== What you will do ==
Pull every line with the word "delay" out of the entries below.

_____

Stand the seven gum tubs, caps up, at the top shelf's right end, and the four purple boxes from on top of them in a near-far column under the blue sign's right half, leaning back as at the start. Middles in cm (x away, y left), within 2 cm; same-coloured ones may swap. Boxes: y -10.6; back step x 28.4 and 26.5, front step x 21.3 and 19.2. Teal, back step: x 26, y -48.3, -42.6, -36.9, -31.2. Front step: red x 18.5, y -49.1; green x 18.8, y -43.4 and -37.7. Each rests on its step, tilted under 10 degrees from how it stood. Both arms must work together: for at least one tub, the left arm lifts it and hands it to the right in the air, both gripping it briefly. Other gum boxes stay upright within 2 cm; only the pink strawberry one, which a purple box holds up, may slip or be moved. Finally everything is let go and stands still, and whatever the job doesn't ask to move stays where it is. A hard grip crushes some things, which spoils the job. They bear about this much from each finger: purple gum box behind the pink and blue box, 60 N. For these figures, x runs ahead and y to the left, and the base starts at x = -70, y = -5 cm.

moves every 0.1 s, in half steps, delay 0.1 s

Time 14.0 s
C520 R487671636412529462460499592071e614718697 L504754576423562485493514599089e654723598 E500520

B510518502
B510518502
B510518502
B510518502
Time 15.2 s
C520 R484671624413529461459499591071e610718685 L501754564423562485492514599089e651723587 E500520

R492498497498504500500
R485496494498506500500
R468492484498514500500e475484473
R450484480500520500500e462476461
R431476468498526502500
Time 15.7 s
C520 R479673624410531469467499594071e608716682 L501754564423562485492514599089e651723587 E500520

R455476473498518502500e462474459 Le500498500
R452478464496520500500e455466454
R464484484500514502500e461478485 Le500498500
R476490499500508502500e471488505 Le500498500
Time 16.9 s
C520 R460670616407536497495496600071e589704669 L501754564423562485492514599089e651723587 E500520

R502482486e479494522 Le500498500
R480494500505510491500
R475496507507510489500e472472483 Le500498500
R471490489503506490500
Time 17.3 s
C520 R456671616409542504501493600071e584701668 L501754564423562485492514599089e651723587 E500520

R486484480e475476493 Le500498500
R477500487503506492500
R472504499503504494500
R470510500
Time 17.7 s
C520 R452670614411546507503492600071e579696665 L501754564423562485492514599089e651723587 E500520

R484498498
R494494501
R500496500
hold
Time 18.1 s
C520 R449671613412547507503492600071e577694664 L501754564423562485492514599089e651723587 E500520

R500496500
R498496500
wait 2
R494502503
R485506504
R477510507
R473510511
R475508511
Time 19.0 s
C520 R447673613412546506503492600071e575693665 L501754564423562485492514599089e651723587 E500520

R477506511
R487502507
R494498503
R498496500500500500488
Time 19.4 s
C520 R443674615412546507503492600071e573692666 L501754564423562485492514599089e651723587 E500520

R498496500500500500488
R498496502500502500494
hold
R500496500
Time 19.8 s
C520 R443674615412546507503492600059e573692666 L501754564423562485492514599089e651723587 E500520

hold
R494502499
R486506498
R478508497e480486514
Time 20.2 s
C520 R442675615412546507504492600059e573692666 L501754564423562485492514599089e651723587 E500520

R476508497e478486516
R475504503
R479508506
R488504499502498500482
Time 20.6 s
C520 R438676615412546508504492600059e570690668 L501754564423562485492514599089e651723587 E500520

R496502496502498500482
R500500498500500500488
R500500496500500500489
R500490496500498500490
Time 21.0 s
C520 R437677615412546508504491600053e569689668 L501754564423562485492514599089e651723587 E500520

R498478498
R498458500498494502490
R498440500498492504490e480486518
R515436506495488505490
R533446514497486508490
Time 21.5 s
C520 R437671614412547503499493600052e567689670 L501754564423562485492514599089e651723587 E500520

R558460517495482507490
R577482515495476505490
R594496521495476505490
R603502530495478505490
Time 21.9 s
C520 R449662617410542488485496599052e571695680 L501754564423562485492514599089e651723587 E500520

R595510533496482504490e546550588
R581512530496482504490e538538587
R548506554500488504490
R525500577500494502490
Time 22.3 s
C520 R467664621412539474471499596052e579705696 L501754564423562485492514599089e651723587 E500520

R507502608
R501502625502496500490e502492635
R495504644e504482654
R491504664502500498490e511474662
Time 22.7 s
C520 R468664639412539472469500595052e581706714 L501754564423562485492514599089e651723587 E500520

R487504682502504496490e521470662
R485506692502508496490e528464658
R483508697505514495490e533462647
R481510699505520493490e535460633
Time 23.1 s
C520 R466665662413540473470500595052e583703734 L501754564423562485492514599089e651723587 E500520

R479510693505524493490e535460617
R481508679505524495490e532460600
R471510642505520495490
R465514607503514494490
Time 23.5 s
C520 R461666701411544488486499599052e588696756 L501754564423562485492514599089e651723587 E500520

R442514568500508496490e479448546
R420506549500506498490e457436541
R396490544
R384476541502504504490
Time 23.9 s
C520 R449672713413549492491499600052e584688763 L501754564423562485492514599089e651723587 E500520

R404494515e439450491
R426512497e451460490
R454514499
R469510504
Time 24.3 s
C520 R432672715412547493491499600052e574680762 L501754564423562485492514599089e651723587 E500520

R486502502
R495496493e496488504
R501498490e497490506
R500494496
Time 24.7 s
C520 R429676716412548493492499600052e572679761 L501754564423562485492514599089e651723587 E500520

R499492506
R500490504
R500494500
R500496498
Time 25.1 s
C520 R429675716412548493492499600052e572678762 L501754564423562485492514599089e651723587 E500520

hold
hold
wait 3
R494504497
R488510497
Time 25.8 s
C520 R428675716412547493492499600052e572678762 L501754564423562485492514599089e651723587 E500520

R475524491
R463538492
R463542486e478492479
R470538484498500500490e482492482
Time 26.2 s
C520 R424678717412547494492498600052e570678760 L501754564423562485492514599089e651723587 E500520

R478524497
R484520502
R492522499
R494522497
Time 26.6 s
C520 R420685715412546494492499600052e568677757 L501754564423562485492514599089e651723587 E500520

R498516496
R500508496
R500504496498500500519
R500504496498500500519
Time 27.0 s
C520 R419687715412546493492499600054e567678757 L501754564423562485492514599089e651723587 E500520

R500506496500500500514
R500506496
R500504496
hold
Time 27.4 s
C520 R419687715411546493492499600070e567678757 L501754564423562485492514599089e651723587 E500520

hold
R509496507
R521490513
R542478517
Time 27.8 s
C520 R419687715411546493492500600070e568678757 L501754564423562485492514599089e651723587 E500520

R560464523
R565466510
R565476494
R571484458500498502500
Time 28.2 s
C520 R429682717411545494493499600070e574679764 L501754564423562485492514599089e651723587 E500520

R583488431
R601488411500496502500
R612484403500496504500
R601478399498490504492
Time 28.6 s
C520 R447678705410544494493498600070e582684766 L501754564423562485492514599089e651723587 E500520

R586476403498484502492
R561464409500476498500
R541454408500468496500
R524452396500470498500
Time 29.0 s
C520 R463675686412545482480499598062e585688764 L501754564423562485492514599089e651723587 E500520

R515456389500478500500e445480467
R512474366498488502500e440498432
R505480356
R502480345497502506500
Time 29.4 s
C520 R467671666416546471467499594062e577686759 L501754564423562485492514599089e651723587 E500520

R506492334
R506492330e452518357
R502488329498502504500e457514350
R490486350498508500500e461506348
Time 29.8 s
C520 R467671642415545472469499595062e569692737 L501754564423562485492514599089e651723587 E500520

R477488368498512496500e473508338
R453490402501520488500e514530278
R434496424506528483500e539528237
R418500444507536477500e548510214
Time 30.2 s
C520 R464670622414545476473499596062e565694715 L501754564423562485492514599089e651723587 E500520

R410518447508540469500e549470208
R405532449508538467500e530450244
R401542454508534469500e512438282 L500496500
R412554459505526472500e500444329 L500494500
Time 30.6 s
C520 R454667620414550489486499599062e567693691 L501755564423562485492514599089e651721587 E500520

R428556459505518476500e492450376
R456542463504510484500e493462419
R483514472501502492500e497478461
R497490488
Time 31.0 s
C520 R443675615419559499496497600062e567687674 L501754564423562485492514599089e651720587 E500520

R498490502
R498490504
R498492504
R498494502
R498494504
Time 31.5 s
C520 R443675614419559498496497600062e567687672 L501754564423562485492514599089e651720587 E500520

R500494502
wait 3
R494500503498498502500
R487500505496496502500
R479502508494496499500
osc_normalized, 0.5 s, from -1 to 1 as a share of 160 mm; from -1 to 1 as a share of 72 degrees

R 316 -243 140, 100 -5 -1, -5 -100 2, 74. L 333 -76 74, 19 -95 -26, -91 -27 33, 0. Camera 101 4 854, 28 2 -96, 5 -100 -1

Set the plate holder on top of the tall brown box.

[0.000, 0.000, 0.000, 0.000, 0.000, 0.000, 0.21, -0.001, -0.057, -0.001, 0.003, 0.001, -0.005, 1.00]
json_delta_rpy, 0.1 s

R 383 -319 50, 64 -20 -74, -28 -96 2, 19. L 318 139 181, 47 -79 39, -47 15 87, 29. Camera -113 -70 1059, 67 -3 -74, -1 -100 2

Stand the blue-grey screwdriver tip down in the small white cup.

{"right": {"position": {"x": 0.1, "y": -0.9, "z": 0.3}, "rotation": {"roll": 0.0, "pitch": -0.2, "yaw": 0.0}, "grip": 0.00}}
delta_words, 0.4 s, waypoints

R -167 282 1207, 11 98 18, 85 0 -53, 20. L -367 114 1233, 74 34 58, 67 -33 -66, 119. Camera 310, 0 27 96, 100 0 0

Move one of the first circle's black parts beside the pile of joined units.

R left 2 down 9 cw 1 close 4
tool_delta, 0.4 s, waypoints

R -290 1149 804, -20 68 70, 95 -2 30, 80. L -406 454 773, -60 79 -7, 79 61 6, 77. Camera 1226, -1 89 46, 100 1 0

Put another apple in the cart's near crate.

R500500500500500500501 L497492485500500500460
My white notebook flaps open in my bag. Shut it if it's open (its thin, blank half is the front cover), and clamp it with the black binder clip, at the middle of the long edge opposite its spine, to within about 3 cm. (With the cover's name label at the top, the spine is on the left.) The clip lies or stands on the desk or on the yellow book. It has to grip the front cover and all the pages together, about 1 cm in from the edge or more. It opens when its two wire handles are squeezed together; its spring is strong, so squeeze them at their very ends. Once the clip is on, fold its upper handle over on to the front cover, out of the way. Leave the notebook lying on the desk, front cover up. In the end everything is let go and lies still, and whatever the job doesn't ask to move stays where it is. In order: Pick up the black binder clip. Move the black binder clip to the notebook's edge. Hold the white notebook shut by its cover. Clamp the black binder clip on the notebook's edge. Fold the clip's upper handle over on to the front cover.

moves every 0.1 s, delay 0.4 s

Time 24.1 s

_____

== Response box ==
moves every 0.1 s, in half steps, delay 0.1 s
moves every 0.1 s, delay 0.4 s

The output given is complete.